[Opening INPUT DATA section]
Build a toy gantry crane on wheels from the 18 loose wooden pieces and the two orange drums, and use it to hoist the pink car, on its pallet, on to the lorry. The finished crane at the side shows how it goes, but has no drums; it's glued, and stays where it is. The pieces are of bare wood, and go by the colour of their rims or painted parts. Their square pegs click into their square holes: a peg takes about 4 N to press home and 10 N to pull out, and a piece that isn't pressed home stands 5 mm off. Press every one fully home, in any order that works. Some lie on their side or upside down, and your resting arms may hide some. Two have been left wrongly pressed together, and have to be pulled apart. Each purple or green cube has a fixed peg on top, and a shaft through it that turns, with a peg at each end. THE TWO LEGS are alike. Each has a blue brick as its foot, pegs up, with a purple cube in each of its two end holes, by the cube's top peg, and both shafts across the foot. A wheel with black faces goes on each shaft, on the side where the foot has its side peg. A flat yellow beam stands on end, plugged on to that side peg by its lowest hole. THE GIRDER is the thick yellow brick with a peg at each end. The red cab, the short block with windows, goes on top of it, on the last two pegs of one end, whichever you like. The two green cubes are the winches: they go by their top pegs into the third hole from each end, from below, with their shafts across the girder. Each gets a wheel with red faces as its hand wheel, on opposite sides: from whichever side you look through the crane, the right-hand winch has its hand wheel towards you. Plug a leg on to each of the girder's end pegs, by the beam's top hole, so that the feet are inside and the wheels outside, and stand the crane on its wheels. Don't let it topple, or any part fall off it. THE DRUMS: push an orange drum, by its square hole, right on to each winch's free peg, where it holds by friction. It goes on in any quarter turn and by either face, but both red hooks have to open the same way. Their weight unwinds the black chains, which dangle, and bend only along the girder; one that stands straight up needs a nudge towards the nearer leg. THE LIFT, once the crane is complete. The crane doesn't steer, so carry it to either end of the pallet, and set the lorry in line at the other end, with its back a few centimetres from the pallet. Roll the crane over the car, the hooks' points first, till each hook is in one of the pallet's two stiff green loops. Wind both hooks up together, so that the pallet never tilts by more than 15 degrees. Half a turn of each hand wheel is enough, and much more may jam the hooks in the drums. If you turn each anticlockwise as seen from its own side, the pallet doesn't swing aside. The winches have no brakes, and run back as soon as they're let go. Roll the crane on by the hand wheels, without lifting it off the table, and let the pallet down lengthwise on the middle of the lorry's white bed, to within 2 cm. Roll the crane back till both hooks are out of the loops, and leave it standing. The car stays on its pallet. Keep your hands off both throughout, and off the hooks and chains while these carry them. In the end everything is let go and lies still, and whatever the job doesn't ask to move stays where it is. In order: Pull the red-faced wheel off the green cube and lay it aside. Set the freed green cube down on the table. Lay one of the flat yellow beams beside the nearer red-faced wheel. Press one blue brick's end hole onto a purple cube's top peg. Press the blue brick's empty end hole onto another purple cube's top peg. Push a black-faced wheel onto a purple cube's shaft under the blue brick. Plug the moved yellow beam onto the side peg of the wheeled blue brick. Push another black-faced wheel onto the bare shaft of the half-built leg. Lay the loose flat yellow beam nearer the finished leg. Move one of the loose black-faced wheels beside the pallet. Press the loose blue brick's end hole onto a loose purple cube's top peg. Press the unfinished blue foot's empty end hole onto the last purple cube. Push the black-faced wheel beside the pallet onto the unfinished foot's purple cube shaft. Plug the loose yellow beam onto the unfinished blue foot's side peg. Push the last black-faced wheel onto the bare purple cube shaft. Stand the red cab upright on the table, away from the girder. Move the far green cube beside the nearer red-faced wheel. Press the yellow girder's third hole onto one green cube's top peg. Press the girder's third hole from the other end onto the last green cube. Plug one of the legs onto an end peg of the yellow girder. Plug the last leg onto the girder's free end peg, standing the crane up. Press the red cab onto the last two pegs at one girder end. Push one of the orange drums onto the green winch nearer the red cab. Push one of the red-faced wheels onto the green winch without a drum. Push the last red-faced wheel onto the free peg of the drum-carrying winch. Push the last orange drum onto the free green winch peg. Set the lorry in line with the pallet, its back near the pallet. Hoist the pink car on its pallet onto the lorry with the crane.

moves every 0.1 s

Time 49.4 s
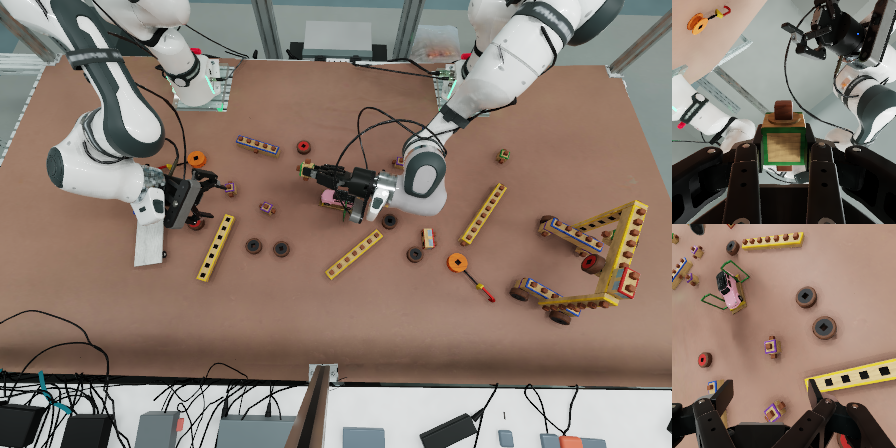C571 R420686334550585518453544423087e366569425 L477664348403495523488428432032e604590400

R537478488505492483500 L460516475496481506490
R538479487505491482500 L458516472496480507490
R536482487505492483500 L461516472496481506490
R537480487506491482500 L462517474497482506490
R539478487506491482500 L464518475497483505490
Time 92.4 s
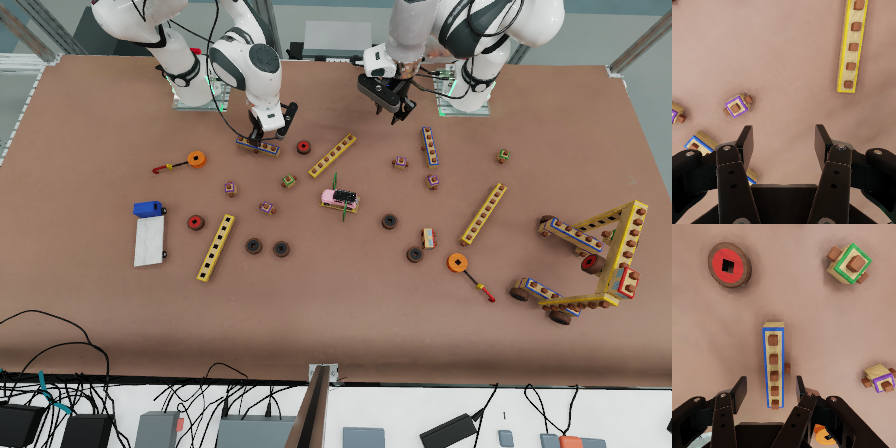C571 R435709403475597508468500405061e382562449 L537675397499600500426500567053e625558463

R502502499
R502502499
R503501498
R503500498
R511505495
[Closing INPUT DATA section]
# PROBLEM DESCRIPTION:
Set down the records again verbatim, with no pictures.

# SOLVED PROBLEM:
Build a toy gantry crane on wheels from the 18 loose wooden pieces and the two orange drums, and use it to hoist the pink car, on its pallet, on to the lorry. The finished crane at the side shows how it goes, but has no drums; it's glued, and stays where it is. The pieces are of bare wood, and go by the colour of their rims or painted parts. Their square pegs click into their square holes: a peg takes about 4 N to press home and 10 N to pull out, and a piece that isn't pressed home stands 5 mm off. Press every one fully home, in any order that works. Some lie on their side or upside down, and your resting arms may hide some. Two have been left wrongly pressed together, and have to be pulled apart. Each purple or green cube has a fixed peg on top, and a shaft through it that turns, with a peg at each end. THE TWO LEGS are alike. Each has a blue brick as its foot, pegs up, with a purple cube in each of its two end holes, by the cube's top peg, and both shafts across the foot. A wheel with black faces goes on each shaft, on the side where the foot has its side peg. A flat yellow beam stands on end, plugged on to that side peg by its lowest hole. THE GIRDER is the thick yellow brick with a peg at each end. The red cab, the short block with windows, goes on top of it, on the last two pegs of one end, whichever you like. The two green cubes are the winches: they go by their top pegs into the third hole from each end, from below, with their shafts across the girder. Each gets a wheel with red faces as its hand wheel, on opposite sides: from whichever side you look through the crane, the right-hand winch has its hand wheel towards you. Plug a leg on to each of the girder's end pegs, by the beam's top hole, so that the feet are inside and the wheels outside, and stand the crane on its wheels. Don't let it topple, or any part fall off it. THE DRUMS: push an orange drum, by its square hole, right on to each winch's free peg, where it holds by friction. It goes on in any quarter turn and by either face, but both red hooks have to open the same way. Their weight unwinds the black chains, which dangle, and bend only along the girder; one that stands straight up needs a nudge towards the nearer leg. THE LIFT, once the crane is complete. The crane doesn't steer, so carry it to either end of the pallet, and set the lorry in line at the other end, with its back a few centimetres from the pallet. Roll the crane over the car, the hooks' points first, till each hook is in one of the pallet's two stiff green loops. Wind both hooks up together, so that the pallet never tilts by more than 15 degrees. Half a turn of each hand wheel is enough, and much more may jam the hooks in the drums. If you turn each anticlockwise as seen from its own side, the pallet doesn't swing aside. The winches have no brakes, and run back as soon as they're let go. Roll the crane on by the hand wheels, without lifting it off the table, and let the pallet down lengthwise on the middle of the lorry's white bed, to within 2 cm. Roll the crane back till both hooks are out of the loops, and leave it standing. The car stays on its pallet. Keep your hands off both throughout, and off the hooks and chains while these carry them. In the end everything is let go and lies still, and whatever the job doesn't ask to move stays where it is. In order: Pull the red-faced wheel off the green cube and lay it aside. Set the freed green cube down on the table. Lay one of the flat yellow beams beside the nearer red-faced wheel. Press one blue brick's end hole onto a purple cube's top peg. Press the blue brick's empty end hole onto another purple cube's top peg. Push a black-faced wheel onto a purple cube's shaft under the blue brick. Plug the moved yellow beam onto the side peg of the wheeled blue brick. Push another black-faced wheel onto the bare shaft of the half-built leg. Lay the loose flat yellow beam nearer the finished leg. Move one of the loose black-faced wheels beside the pallet. Press the loose blue brick's end hole onto a loose purple cube's top peg. Press the unfinished blue foot's empty end hole onto the last purple cube. Push the black-faced wheel beside the pallet onto the unfinished foot's purple cube shaft. Plug the loose yellow beam onto the unfinished blue foot's side peg. Push the last black-faced wheel onto the bare purple cube shaft. Stand the red cab upright on the table, away from the girder. Move the far green cube beside the nearer red-faced wheel. Press the yellow girder's third hole onto one green cube's top peg. Press the girder's third hole from the other end onto the last green cube. Plug one of the legs onto an end peg of the yellow girder. Plug the last leg onto the girder's free end peg, standing the crane up. Press the red cab onto the last two pegs at one girder end. Push one of the orange drums onto the green winch nearer the red cab. Push one of the red-faced wheels onto the green winch without a drum. Push the last red-faced wheel onto the free peg of the drum-carrying winch. Push the last orange drum onto the free green winch peg. Set the lorry in line with the pallet, its back near the pallet. Hoist the pink car on its pallet onto the lorry with the crane.

moves every 0.1 s

Time 49.4 s
C571 R420686334550585518453544423087e366569425 L477664348403495523488428432032e604590400

R537478488505492483500 L460516475496481506490
R538479487505491482500 L458516472496480507490
R536482487505492483500 L461516472496481506490
R537480487506491482500 L462517474497482506490
R539478487506491482500 L464518475497483505490
Time 92.4 s
C571 R435709403475597508468500405061e382562449 L537675397499600500426500567053e625558463

R502502499
R502502499
R503501498
R503500498
R511505495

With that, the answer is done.